Fall 2017 Projects

NYOAG (New York Office of the Attorney General)

Team 1

Members: Numair Sani, Xuan Tang, Rocky Su, Tyler Schmidt

The goal of this project is to predict the lengths of New York Civil Supreme Court cases along with the lengths of individual motions within the cases. The team’s data set contained over 7 million rows and 14 attributes with numeric, date, text, and ordinal values. Members used Naïve Bayes, Decision Tree, and Random Forest to predict the lengths of cases and motions.

Team 2

Members: Nihan Le, Adeeb Sheikh, Max Torop

This team took a different approach to the same NYOAG data set. Pre-processing methods included: one-hot encoding and splitting and rejoining data sets. Students also utilized the Random Forest Regression, Gaussian Linear Model, Linear Regression, and Recursive Feature Elimination prediction algorithms.


Team 1

Members:  Phu Pham, Viet Duong, Puching Zhang

This project focused on identifying patterns in customers’ traits and behaviors that would make them amenable to consolidated and targeted marketing campaigns.
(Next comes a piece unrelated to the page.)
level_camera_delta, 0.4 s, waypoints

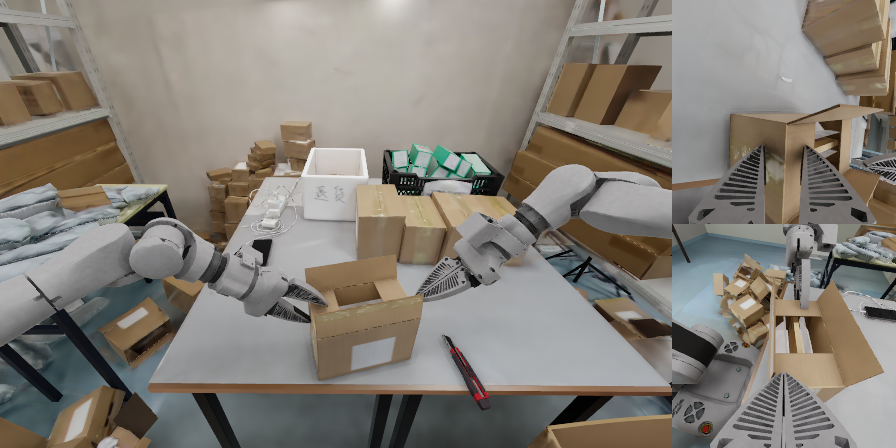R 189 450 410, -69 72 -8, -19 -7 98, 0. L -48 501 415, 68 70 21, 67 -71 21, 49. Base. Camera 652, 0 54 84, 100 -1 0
The students’ data set contained 10 tables, including customer’s purchase probability scores for a variety of products. Members conducted Time Series analysis to identify trends. They also applied K-means to classify types of customers and evaluate purchase probability.

Team 2

Members:  Yadong Wei, Fuya Xu, Zihan Qi, Yuxuan Cui

The goal of this project is to determine purchase frequency using customer transaction data. Utilizing Market-Basket analysis and Co-Variance analysis, we identified the most common combinations of products sold within specific time intervals.


Team 1

Members: Jonavelle Cuerdo, Yuhan Jiao, Ding Luo

The goal of this project is to build models that correlate marketing, customer support, and capacity planning for special events. Analysis and modeling methods included linear models, time series analysis, ARIMA, and Rolling Forecast.

Team 2

Members: Angela Lai, Anya Khalid, Ben Dantowitz, Rylan Blowers

This project focused on analysis techniques helpful for differentiating normal website use from web breaches and abuse.  Team members used SQL to extract needed information, and utilized IQR and the standard deviation of different browsing sessions’ statistical analysis methods. In addition, the team employed K-Nearest Neighbor algorithms to differentiate web breaches from normal use.